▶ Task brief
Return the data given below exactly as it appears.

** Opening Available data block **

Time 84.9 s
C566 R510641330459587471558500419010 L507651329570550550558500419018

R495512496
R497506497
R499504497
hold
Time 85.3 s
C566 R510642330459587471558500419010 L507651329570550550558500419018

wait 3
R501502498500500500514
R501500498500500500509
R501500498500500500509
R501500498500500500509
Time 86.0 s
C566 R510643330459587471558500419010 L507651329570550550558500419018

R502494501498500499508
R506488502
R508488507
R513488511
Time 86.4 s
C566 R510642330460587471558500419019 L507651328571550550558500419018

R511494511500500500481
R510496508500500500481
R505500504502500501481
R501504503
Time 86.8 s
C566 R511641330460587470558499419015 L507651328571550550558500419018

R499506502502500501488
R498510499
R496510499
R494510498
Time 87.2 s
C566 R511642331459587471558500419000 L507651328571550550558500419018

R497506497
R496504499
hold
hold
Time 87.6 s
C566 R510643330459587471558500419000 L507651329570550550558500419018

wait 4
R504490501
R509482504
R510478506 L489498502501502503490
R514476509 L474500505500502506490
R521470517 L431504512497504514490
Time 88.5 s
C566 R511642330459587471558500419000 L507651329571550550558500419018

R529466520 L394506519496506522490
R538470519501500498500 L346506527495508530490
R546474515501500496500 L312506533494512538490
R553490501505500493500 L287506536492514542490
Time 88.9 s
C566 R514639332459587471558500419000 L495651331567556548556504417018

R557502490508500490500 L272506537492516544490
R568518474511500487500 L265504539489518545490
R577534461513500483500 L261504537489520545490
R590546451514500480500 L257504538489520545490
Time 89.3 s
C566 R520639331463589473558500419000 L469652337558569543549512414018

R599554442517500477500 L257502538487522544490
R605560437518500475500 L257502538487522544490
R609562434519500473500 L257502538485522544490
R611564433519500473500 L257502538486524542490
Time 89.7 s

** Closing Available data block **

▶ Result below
Time 84.9 s
C566 R510641330459587471558500419010 L507651329570550550558500419018

R495512496
R497506497
R499504497
hold
Time 85.3 s
C566 R510642330459587471558500419010 L507651329570550550558500419018

wait 3
R501502498500500500514
R501500498500500500509
R501500498500500500509
R501500498500500500509
Time 86.0 s
C566 R510643330459587471558500419010 L507651329570550550558500419018

R502494501498500499508
R506488502
R508488507
R513488511
Time 86.4 s
C566 R510642330460587471558500419019 L507651328571550550558500419018

R511494511500500500481
R510496508500500500481
R505500504502500501481
R501504503
Time 86.8 s
C566 R511641330460587470558499419015 L507651328571550550558500419018

R499506502502500501488
R498510499
R496510499
R494510498
Time 87.2 s
C566 R511642331459587471558500419000 L507651328571550550558500419018

R497506497
R496504499
hold
hold
Time 87.6 s
C566 R510643330459587471558500419000 L507651329570550550558500419018

wait 4
R504490501
R509482504
R510478506 L489498502501502503490
R514476509 L474500505500502506490
R521470517 L431504512497504514490
Time 88.5 s
C566 R511642330459587471558500419000 L507651329571550550558500419018

R529466520 L394506519496506522490
R538470519501500498500 L346506527495508530490
R546474515501500496500 L312506533494512538490
R553490501505500493500 L287506536492514542490
Time 88.9 s
C566 R514639332459587471558500419000 L495651331567556548556504417018

R557502490508500490500 L272506537492516544490
R568518474511500487500 L265504539489518545490
R577534461513500483500 L261504537489520545490
R590546451514500480500 L257504538489520545490
Time 89.3 s
C566 R520639331463589473558500419000 L469652337558569543549512414018

R599554442517500477500 L257502538487522544490
R605560437518500475500 L257502538487522544490
R609562434519500473500 L257502538485522544490
R611564433519500473500 L257502538486524542490
Time 89.7 s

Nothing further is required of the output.